I do not teach a divinely inspired translation per se. I believe that the inspired words of God were perfectly preserved in the translation that we know as the King James Bible of 1611. The difference is that I do not teach a new inspiration for the translation. Rather, I believe that God preserved the inspiration of scripture as He transferred it from one language to another. Specifically, I believe that the King James Bible of 1611 is God's perfectly preserved Bible for the English-speaking people of today.
The evidence that God preserved His words in the King James Bible would take and has taken books to explain. Briefly, it is the one He blessed more than any since the founding of Christianity. The Bible says that we know a tree by its fruit (Luke 6:44). The King James Bible has been present for more revivals, more souls being saved, more missionary work, more Bible colleges, and much more, than any other copy of the Bible ever was--including the original Hebrew and Greek. God obviously did something special with it.

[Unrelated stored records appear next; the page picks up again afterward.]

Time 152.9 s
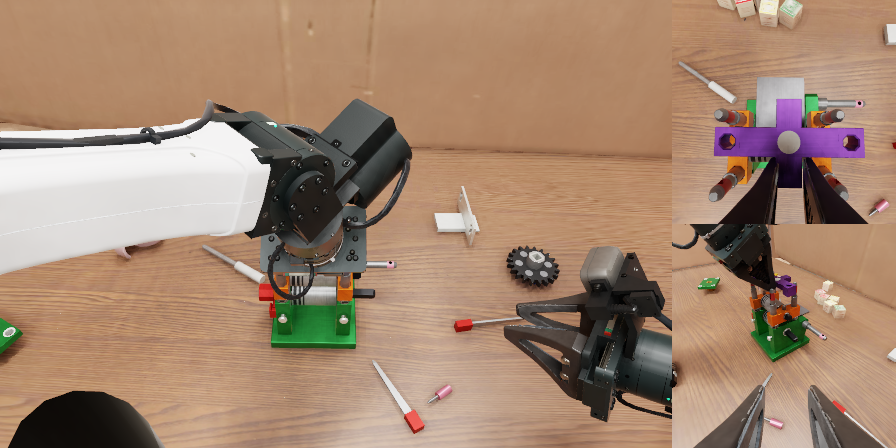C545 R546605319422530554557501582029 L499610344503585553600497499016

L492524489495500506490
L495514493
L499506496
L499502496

And, since God promised to preserve His words (Psalm 12:6-7), I do not need to question whether or not He did it. That would be to question the veracity of God. My responsibility is to find where He did it. I conclude that He did it with the King James Bible. Note: I also have a sermon series on the issue called the Twenty-Four Proofs of Preservation. Unfortunately, I do not have this written out anywhere. But there are many proofs--not just one or two.
As to earlier English versions, the King James Bible was built on them. They were good, but I could not call them perfectly preserved. They provided the foundation on which the King James Bible was built. The differences between the earlier versions and the King James are not of the same sort as the differences between the King James and the modern versions. The new ones attack the text and the mode of translation. This was not true with the old ones.